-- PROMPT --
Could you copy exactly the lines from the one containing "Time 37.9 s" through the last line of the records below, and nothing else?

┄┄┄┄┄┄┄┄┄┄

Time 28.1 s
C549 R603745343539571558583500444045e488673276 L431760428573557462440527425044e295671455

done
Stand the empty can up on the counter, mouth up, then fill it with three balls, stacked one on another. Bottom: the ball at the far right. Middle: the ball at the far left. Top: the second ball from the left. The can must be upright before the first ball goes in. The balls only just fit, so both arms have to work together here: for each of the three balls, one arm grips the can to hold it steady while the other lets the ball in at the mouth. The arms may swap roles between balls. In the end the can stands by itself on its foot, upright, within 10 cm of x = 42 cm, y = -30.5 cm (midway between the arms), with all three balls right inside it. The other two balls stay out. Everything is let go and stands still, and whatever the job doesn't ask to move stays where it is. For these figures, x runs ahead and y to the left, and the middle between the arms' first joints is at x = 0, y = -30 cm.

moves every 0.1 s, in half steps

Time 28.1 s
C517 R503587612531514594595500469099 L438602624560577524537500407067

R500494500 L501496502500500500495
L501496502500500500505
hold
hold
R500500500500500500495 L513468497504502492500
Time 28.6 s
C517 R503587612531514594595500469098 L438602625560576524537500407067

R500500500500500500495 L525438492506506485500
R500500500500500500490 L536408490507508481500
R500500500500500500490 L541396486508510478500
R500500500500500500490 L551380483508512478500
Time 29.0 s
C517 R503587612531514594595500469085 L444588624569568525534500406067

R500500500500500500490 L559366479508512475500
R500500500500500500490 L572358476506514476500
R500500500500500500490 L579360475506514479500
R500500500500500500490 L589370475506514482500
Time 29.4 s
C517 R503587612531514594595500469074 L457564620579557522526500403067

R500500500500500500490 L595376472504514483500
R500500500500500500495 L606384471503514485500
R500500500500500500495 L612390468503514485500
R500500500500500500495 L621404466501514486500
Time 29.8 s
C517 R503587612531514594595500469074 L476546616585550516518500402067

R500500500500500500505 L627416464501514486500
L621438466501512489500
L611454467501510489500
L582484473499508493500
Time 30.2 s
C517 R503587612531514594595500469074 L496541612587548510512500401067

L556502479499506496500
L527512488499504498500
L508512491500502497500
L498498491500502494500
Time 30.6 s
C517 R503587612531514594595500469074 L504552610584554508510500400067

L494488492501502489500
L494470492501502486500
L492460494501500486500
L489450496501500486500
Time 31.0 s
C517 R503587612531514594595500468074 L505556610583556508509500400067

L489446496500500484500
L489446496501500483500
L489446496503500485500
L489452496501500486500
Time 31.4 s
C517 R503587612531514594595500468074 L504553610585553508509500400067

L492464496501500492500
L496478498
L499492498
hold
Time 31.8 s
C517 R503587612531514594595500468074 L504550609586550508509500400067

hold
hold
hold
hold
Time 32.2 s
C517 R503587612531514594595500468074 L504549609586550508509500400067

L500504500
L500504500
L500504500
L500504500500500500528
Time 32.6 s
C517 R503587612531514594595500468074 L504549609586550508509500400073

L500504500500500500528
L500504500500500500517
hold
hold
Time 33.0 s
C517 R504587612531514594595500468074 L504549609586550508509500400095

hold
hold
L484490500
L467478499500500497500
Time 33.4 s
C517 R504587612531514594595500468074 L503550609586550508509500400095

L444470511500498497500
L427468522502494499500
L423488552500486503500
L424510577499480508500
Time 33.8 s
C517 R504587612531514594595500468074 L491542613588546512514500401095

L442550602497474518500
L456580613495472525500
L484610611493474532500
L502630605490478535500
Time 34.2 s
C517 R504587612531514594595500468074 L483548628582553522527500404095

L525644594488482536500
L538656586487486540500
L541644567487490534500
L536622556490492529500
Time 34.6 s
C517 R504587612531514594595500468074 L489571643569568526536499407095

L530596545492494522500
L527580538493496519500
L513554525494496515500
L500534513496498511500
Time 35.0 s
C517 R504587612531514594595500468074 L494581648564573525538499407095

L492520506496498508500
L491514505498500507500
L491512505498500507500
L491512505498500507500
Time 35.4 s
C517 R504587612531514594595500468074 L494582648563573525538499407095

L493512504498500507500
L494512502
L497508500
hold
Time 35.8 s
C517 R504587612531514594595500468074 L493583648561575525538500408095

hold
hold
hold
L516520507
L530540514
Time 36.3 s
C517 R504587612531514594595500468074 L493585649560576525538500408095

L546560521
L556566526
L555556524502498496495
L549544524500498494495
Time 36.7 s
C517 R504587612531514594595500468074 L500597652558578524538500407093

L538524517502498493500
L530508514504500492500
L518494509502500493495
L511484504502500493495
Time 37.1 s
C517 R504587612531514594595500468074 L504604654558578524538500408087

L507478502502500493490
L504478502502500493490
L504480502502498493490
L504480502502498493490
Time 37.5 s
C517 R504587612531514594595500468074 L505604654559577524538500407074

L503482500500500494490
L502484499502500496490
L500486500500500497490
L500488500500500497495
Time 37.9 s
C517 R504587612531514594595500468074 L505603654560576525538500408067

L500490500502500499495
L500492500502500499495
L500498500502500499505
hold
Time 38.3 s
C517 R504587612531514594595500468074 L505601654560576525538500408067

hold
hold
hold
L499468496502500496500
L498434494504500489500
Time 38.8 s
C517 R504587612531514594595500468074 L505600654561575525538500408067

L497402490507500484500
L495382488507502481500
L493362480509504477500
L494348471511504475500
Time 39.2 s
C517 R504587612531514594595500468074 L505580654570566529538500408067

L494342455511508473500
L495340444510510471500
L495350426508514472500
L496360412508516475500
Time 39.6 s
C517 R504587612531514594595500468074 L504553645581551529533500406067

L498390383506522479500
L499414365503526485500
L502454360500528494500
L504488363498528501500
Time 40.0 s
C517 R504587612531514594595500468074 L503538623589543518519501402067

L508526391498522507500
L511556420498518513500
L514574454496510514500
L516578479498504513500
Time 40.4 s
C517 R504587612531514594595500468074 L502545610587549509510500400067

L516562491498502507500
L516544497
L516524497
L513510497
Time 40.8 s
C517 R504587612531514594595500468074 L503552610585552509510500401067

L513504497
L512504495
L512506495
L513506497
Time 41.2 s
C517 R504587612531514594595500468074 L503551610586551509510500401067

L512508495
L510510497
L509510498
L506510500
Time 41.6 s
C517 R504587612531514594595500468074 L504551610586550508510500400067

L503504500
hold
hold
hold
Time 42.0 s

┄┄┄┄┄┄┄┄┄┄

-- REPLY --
Time 37.9 s
C517 R504587612531514594595500468074 L505603654560576525538500408067

L500490500502500499495
L500492500502500499495
L500498500502500499505
hold
Time 38.3 s
C517 R504587612531514594595500468074 L505601654560576525538500408067

hold
hold
hold
L499468496502500496500
L498434494504500489500
Time 38.8 s
C517 R504587612531514594595500468074 L505600654561575525538500408067

L497402490507500484500
L495382488507502481500
L493362480509504477500
L494348471511504475500
Time 39.2 s
C517 R504587612531514594595500468074 L505580654570566529538500408067

L494342455511508473500
L495340444510510471500
L495350426508514472500
L496360412508516475500
Time 39.6 s
C517 R504587612531514594595500468074 L504553645581551529533500406067

L498390383506522479500
L499414365503526485500
L502454360500528494500
L504488363498528501500
Time 40.0 s
C517 R504587612531514594595500468074 L503538623589543518519501402067

L508526391498522507500
L511556420498518513500
L514574454496510514500
L516578479498504513500
Time 40.4 s
C517 R504587612531514594595500468074 L502545610587549509510500400067

L516562491498502507500
L516544497
L516524497
L513510497
Time 40.8 s
C517 R504587612531514594595500468074 L503552610585552509510500401067

L513504497
L512504495
L512506495
L513506497
Time 41.2 s
C517 R504587612531514594595500468074 L503551610586551509510500401067

L512508495
L510510497
L509510498
L506510500
Time 41.6 s
C517 R504587612531514594595500468074 L504551610586550508510500400067

L503504500
hold
hold
hold
Time 42.0 s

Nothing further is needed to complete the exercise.